UPDATE: I abandoned this initial approach in favor of a more powerful invariant I worked out after posting. I've detailed that one in an answer below.
I'm new to algorithm correctness proof-writing but am keen to improve my skill there.
I have a first attempt here, but I think I'm missing a final step. The algorithm is for the LeetCode: 11. Container With Most Water problem.
I've shown to my satisfaction that only an "advance the lesser" move at any given point can possibly result in a greater area (water volume), but it feels like I'm missing the part where I can say "therefore this algorithm will always find the maximum".
Any pointers on process, notation, or formalisms is also greatly appreciated. This proof strikes me a bit as "workshop-grade" and I wouldn't mind getting a bit more elegant about it as I do others.
Problem Statement:
Given an array of non-negative integers hs (heights) where each represents a point at coordinate (i, hs[i]), n vertical lines are drawn such that the two endpoints of line i is at (i, hs[i]) and (i, 0).

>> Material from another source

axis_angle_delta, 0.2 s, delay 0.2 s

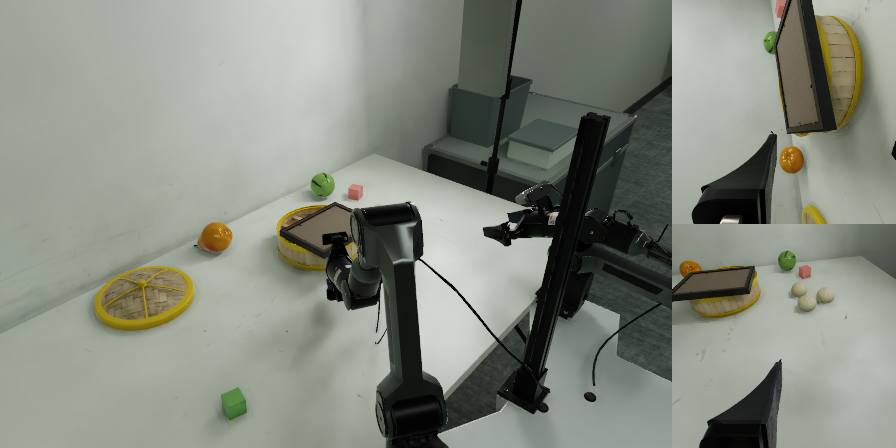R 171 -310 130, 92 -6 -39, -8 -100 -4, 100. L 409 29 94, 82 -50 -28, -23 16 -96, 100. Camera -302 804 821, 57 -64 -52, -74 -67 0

Find two lines, which together with the x-axis form a container, such that the container contains the most water.
Notation:
- H - Height
- W - Width
- A - Area
|--W--|
| ___
| | |
| | | | H
| | | | | |
+--+--+--+--+ ---
0 1 2 3 4
For example, a maximal cross-section A of H ✕ W = 3 ✕ 2 = 6 is between offsets 1 and 3. Note there's another one of area 6 for range [1..4], so the maximum is not necessarily unique.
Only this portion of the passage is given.